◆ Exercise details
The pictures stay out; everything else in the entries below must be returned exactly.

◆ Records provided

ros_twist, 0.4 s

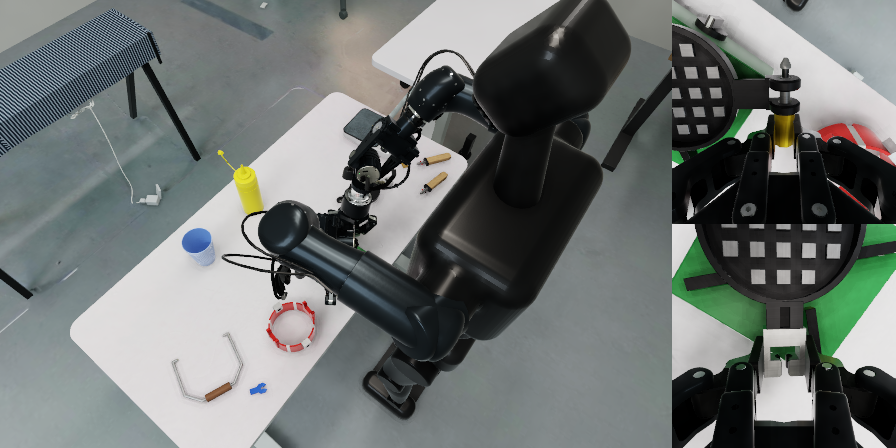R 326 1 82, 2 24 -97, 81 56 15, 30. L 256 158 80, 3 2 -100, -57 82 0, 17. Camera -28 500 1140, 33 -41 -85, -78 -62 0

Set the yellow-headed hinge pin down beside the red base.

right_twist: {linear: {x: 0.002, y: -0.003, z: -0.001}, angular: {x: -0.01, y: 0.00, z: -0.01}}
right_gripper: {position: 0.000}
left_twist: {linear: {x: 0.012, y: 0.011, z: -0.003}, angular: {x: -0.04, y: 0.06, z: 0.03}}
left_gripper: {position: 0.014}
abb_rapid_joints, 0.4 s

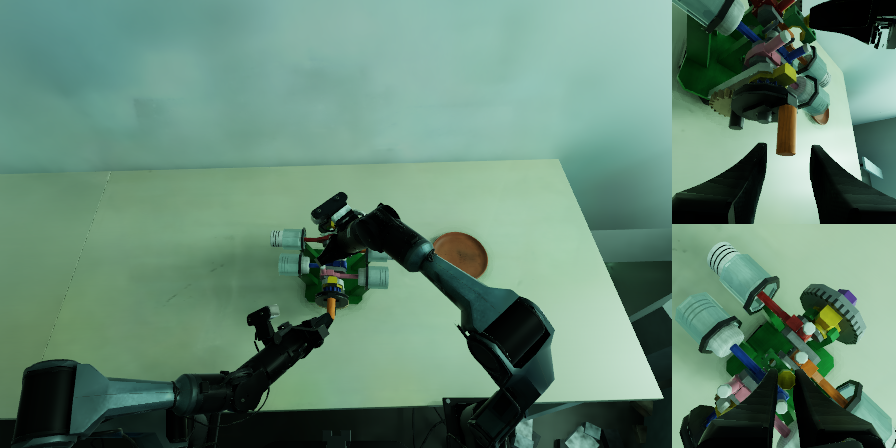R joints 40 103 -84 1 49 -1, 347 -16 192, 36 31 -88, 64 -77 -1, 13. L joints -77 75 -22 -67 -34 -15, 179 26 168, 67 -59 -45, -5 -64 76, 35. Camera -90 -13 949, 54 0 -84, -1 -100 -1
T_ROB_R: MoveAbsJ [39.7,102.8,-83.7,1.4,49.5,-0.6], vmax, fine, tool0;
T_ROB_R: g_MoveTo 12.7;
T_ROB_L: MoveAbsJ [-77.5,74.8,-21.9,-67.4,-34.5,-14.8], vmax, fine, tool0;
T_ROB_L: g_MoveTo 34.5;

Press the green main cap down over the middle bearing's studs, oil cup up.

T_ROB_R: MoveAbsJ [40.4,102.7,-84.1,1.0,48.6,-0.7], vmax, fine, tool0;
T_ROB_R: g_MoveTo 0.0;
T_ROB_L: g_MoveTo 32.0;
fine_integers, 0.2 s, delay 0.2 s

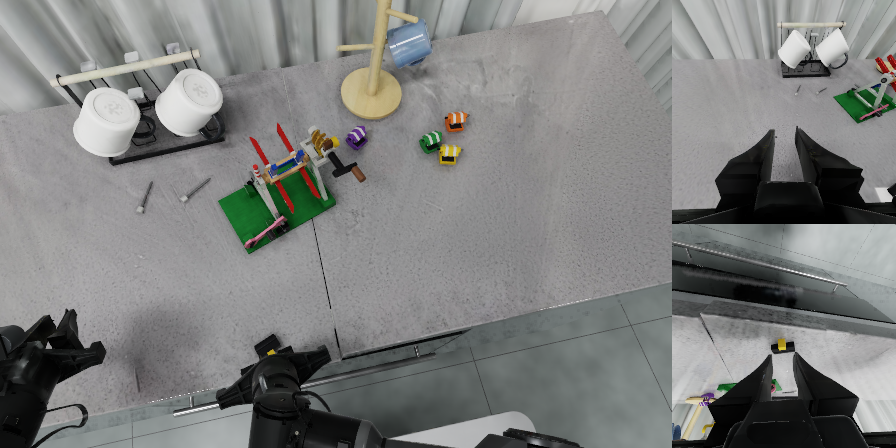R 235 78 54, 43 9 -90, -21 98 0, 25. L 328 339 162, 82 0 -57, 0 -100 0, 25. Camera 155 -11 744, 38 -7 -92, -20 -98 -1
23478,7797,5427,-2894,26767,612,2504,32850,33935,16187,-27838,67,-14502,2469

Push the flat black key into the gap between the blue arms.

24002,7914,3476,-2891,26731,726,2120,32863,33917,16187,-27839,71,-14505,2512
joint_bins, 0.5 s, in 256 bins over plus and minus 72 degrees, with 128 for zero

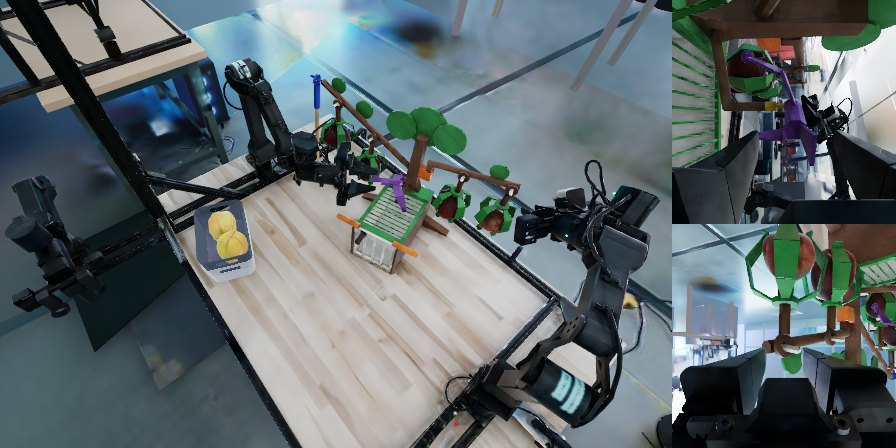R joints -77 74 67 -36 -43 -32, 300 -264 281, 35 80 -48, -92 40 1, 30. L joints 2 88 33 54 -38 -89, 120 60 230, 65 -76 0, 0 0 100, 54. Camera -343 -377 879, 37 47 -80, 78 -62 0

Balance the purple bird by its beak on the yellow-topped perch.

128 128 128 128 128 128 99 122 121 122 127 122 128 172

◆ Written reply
ros_twist, 0.4 s

R 326 1 82, 2 24 -97, 81 56 15, 30. L 256 158 80, 3 2 -100, -57 82 0, 17. Camera -28 500 1140, 33 -41 -85, -78 -62 0

Set the yellow-headed hinge pin down beside the red base.

right_twist: {linear: {x: 0.002, y: -0.003, z: -0.001}, angular: {x: -0.01, y: 0.00, z: -0.01}}
right_gripper: {position: 0.000}
left_twist: {linear: {x: 0.012, y: 0.011, z: -0.003}, angular: {x: -0.04, y: 0.06, z: 0.03}}
left_gripper: {position: 0.014}
abb_rapid_joints, 0.4 s

R joints 40 103 -84 1 49 -1, 347 -16 192, 36 31 -88, 64 -77 -1, 13. L joints -77 75 -22 -67 -34 -15, 179 26 168, 67 -59 -45, -5 -64 76, 35. Camera -90 -13 949, 54 0 -84, -1 -100 -1
T_ROB_R: MoveAbsJ [39.7,102.8,-83.7,1.4,49.5,-0.6], vmax, fine, tool0;
T_ROB_R: g_MoveTo 12.7;
T_ROB_L: MoveAbsJ [-77.5,74.8,-21.9,-67.4,-34.5,-14.8], vmax, fine, tool0;
T_ROB_L: g_MoveTo 34.5;

Press the green main cap down over the middle bearing's studs, oil cup up.

T_ROB_R: MoveAbsJ [40.4,102.7,-84.1,1.0,48.6,-0.7], vmax, fine, tool0;
T_ROB_R: g_MoveTo 0.0;
T_ROB_L: g_MoveTo 32.0;
fine_integers, 0.2 s, delay 0.2 s

R 235 78 54, 43 9 -90, -21 98 0, 25. L 328 339 162, 82 0 -57, 0 -100 0, 25. Camera 155 -11 744, 38 -7 -92, -20 -98 -1
23478,7797,5427,-2894,26767,612,2504,32850,33935,16187,-27838,67,-14502,2469

Push the flat black key into the gap between the blue arms.

24002,7914,3476,-2891,26731,726,2120,32863,33917,16187,-27839,71,-14505,2512
joint_bins, 0.5 s, in 256 bins over plus and minus 72 degrees, with 128 for zero

R joints -77 74 67 -36 -43 -32, 300 -264 281, 35 80 -48, -92 40 1, 30. L joints 2 88 33 54 -38 -89, 120 60 230, 65 -76 0, 0 0 100, 54. Camera -343 -377 879, 37 47 -80, 78 -62 0

Balance the purple bird by its beak on the yellow-topped perch.

128 128 128 128 128 128 99 122 121 122 127 122 128 172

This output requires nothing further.